その後ろに立っているロゼットは真顔のまま。
「ム、ムムム、ムリ……」
「待って。私のことは怖がらないじゃない」
「そりゃ、ミリアムさんは……大丈夫すけど……」
「だったらロゼットも大丈夫よ。私と同じようなものだわ」
「それは違うっすよ! 同じじゃないっす!」
怯えてしまって到底まともに話せそうにないスープを見て、ミリアムは呆れたような顔をする。腕組みをして、溜め息を漏らし、「まったくもう……。どうしてそうなの」と呟いた。
「ミリアムさん。彼は能力者が苦手なのですね?」
「えぇ。そうみたいね」
「無理にとは言いません。彼が僕のことを恐れるのなら、今は次へ行きましょう」
「まぁ……そうね。それしかないわよね」
結局、スープがロゼットとまともに交流することはなかった。
「スープ、じゃ、私たちは移動するわね」
「オ、オッケーす!」
その後もミリアムはロゼットを連れていろんなところへ行った。
一人で行くことには慣れていても、誰かと行くことには慣れておらず、誰かと共に歩くのは彼女にとって新鮮なことだった。
また、能力者であるロゼットを連れて歩いたことによって、改めて感じたこともある。非能力者たちが能力者をどんな風に見るか、である。
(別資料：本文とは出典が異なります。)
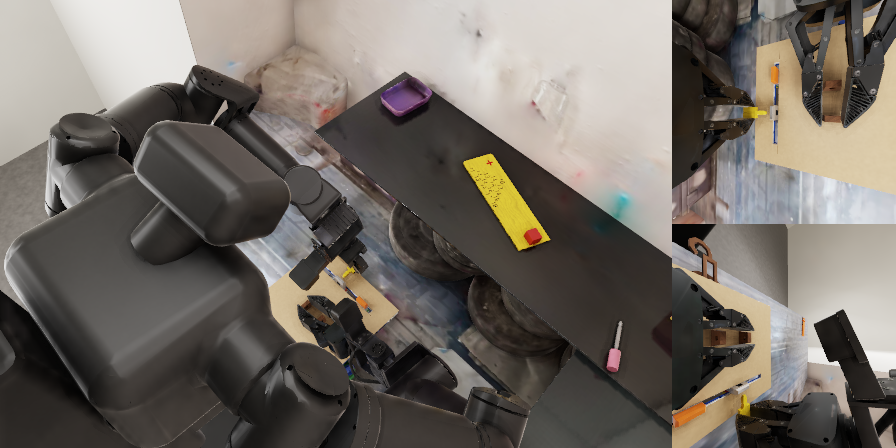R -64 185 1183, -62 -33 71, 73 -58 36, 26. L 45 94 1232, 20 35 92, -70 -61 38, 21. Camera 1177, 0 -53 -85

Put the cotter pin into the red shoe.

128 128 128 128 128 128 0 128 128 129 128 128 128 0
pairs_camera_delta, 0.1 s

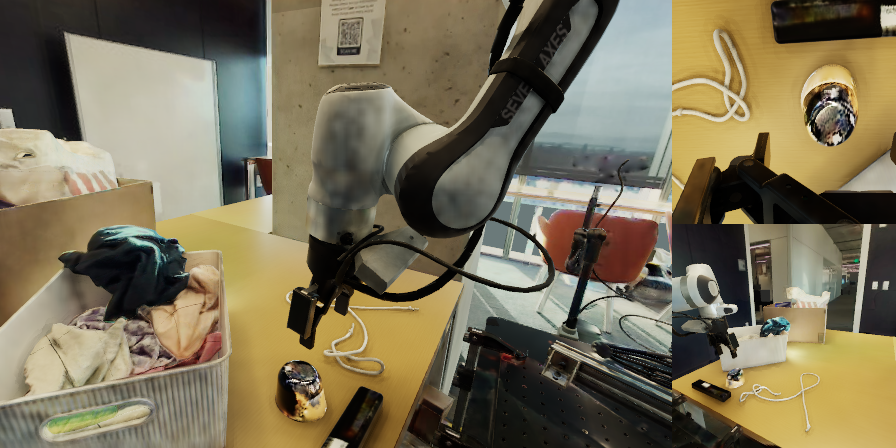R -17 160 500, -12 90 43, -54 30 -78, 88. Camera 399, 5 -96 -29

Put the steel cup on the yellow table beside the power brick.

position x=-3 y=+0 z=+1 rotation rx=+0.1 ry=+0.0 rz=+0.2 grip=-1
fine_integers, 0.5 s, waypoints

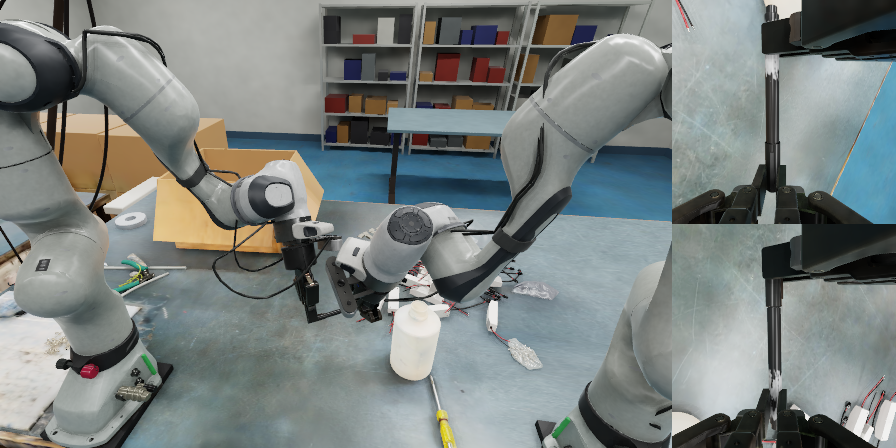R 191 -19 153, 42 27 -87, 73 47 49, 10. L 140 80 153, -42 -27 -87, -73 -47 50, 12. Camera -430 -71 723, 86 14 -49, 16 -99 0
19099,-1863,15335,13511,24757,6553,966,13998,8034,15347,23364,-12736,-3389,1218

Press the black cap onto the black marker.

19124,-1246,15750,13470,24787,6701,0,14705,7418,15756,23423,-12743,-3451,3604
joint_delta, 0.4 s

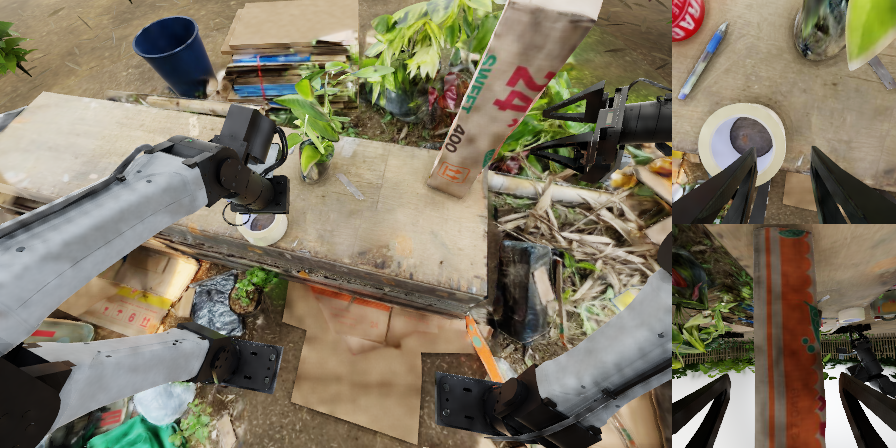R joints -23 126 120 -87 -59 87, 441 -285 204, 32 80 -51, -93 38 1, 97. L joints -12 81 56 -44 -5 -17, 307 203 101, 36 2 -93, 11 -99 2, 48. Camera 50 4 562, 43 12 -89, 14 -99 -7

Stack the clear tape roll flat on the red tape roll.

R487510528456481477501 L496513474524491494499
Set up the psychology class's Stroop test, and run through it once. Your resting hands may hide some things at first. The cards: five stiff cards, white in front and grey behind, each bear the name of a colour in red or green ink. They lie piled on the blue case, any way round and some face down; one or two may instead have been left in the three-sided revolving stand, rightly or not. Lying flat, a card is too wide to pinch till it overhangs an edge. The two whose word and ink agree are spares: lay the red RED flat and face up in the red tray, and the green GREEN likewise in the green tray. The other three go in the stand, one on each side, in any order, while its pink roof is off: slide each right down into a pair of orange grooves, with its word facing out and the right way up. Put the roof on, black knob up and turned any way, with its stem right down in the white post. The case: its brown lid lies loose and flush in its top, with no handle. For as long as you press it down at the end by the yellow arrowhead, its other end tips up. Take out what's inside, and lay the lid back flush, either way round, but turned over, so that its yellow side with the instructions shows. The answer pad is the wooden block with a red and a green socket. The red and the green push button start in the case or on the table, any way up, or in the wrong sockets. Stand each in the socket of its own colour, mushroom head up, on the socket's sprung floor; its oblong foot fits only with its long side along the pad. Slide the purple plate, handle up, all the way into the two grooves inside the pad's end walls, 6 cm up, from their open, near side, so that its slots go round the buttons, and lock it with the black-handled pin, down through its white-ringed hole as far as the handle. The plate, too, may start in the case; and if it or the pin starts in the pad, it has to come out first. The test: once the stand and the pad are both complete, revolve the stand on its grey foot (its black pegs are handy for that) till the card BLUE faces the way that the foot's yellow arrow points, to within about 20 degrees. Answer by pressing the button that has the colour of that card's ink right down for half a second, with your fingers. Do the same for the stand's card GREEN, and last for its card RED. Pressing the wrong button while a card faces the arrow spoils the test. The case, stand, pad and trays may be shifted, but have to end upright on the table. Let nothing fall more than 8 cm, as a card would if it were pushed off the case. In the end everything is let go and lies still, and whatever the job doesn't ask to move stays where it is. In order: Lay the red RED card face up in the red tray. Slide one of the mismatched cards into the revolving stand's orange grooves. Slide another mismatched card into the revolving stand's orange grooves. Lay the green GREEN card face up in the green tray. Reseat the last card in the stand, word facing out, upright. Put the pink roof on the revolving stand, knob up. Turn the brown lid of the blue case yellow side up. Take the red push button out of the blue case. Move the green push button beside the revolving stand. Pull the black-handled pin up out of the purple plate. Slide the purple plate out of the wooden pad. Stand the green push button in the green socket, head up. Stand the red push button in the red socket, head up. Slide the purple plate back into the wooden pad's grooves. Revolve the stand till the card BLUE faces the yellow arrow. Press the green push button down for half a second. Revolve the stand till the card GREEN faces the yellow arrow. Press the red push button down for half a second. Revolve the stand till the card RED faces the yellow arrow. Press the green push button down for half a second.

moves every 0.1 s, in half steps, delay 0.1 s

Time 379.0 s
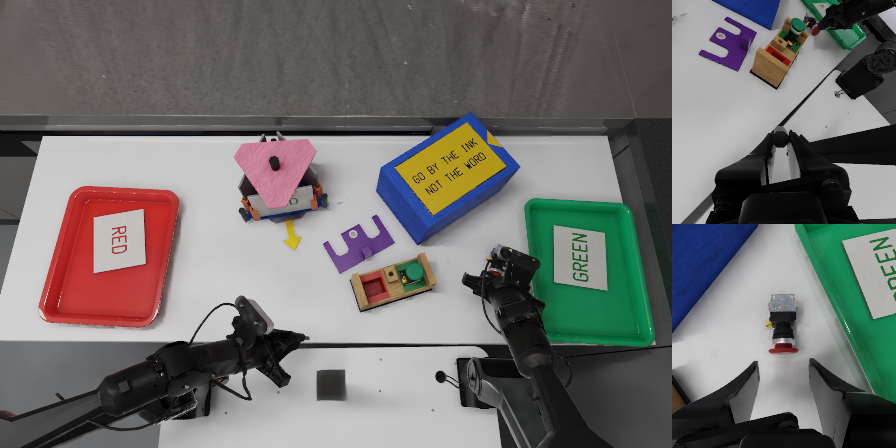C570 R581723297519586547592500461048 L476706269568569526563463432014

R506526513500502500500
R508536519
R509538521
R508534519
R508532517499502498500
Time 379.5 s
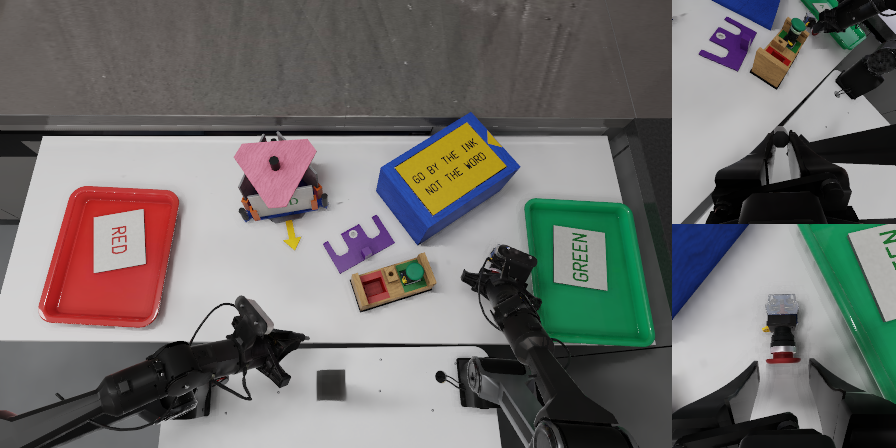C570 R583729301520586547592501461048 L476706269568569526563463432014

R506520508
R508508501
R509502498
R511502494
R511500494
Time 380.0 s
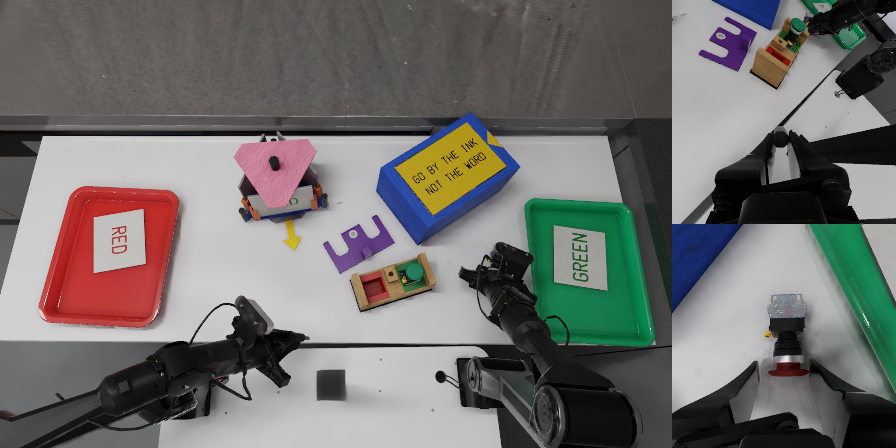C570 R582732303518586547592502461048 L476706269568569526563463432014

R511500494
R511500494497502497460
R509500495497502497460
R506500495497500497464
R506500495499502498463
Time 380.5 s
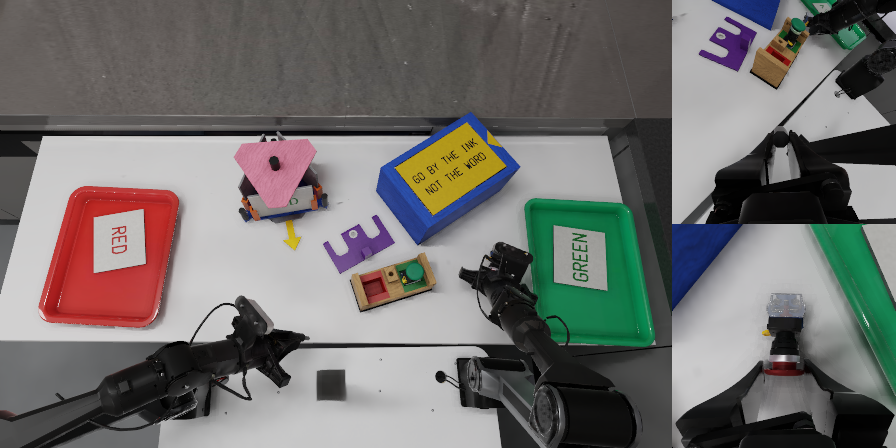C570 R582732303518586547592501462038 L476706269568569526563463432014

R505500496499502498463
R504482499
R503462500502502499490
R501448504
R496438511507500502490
ここにいる者たちは、今は、ミリアムのことを信頼している。それゆえ、能力者であっても、ミリアムは仲間に入れてもらえている。でも、そうでない能力者がこの場所へ入ったら、そういうわけにはいかない。ミリアムは、その事実を再確認することになった。
「大丈夫? ロゼット。心折れてない?」
「問題ありません」
「そう……貴方って、強いのね」
「いえ、そんなことはありませんよ。この反応は想像できていました。だから平気なのですよ」
気づかぬうちにかなり時間が経過していて、いつの間にやら夕方が近づいてきていた。
「ロゼット、これからはどうする?」
「僕は用事があるので一旦帰ります」
ロゼットが妙にきっぱりと言ったものだから、ミリアムは怪訝な顔になる。
「……用事?」
それに対し、ロゼットは微かに笑みを浮かべて返す。